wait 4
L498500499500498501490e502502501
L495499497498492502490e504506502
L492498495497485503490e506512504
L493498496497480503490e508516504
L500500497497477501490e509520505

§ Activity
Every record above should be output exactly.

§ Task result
wait 4
L498500499500498501490e502502501
L495499497498492502490e504506502
L492498495497485503490e506512504
L493498496497480503490e508516504
L500500497497477501490e509520505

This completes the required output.